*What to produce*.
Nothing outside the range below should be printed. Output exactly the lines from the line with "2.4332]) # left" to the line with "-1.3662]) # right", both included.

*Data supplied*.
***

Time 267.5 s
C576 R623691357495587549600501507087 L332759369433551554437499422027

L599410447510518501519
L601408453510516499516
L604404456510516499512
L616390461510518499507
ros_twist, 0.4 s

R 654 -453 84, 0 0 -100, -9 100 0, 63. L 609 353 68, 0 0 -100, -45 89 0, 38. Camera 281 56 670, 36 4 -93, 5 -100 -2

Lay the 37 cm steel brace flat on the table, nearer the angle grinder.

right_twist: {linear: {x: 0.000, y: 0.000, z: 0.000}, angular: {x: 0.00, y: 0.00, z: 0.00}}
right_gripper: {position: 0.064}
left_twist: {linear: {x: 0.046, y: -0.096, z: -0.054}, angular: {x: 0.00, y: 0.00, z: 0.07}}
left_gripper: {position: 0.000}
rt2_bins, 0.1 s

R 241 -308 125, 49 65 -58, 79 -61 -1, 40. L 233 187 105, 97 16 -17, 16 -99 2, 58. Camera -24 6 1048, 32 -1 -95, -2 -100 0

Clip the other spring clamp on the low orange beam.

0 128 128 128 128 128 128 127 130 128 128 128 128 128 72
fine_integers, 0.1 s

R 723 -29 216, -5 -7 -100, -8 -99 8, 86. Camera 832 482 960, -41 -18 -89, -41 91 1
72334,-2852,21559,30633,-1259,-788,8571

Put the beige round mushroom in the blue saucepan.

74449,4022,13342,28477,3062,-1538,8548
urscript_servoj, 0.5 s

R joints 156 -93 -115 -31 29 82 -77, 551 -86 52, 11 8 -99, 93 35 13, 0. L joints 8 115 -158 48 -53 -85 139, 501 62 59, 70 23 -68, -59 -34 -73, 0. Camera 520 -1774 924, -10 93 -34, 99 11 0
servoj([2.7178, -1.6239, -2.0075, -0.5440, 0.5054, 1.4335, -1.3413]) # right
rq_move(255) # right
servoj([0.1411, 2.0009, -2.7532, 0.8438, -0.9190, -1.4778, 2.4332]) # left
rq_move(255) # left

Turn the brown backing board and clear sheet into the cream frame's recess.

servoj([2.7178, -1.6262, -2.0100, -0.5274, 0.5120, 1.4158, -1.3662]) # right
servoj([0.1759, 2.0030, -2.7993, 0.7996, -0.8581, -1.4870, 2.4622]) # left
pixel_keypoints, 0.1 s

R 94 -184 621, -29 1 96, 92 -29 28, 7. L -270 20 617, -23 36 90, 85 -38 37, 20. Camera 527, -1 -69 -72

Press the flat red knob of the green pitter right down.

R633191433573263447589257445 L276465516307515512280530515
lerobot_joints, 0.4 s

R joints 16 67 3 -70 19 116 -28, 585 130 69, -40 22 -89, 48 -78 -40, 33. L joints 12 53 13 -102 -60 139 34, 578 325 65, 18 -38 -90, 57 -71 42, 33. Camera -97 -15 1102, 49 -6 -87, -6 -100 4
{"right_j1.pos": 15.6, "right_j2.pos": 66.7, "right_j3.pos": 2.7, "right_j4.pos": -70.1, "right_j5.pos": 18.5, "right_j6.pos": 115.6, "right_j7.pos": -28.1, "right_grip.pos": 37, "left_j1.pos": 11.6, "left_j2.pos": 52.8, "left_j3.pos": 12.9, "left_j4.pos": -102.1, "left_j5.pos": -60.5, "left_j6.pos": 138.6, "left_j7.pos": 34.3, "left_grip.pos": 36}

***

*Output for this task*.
servoj([0.1411, 2.0009, -2.7532, 0.8438, -0.9190, -1.4778, 2.4332]) # left
rq_move(255) # left

Turn the brown backing board and clear sheet into the cream frame's recess.

servoj([2.7178, -1.6262, -2.0100, -0.5274, 0.5120, 1.4158, -1.3662]) # right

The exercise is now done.